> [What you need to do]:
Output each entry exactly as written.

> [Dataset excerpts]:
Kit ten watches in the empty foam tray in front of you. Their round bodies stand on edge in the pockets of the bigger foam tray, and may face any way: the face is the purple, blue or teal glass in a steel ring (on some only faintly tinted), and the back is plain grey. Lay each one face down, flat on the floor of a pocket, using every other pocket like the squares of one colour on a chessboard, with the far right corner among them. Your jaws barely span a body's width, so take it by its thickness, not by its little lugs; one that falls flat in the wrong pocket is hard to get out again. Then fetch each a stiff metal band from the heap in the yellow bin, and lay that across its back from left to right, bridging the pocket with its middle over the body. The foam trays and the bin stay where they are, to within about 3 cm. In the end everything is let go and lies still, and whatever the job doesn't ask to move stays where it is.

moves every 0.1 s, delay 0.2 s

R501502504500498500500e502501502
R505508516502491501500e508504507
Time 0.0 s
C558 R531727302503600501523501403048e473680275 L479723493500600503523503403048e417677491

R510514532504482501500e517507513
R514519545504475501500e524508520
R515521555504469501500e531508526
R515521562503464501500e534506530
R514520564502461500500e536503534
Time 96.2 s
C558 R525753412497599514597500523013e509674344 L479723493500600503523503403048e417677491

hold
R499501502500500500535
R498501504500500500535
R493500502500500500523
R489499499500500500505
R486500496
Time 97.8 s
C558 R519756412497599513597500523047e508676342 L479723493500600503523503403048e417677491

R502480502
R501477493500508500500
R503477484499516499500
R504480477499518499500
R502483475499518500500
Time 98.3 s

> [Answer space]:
Kit ten watches in the empty foam tray in front of you. Their round bodies stand on edge in the pockets of the bigger foam tray, and may face any way: the face is the purple, blue or teal glass in a steel ring (on some only faintly tinted), and the back is plain grey. Lay each one face down, flat on the floor of a pocket, using every other pocket like the squares of one colour on a chessboard, with the far right corner among them. Your jaws barely span a body's width, so take it by its thickness, not by its little lugs; one that falls flat in the wrong pocket is hard to get out again. Then fetch each a stiff metal band from the heap in the yellow bin, and lay that across its back from left to right, bridging the pocket with its middle over the body. The foam trays and the bin stay where they are, to within about 3 cm. In the end everything is let go and lies still, and whatever the job doesn't ask to move stays where it is.

moves every 0.1 s, delay 0.2 s

R501502504500498500500e502501502
R505508516502491501500e508504507
Time 0.0 s
C558 R531727302503600501523501403048e473680275 L479723493500600503523503403048e417677491

R510514532504482501500e517507513
R514519545504475501500e524508520
R515521555504469501500e531508526
R515521562503464501500e534506530
R514520564502461500500e536503534
Time 96.2 s
C558 R525753412497599514597500523013e509674344 L479723493500600503523503403048e417677491

hold
R499501502500500500535
R498501504500500500535
R493500502500500500523
R489499499500500500505
R486500496
Time 97.8 s
C558 R519756412497599513597500523047e508676342 L479723493500600503523503403048e417677491

R502480502
R501477493500508500500
R503477484499516499500
R504480477499518499500
R502483475499518500500
Time 98.3 s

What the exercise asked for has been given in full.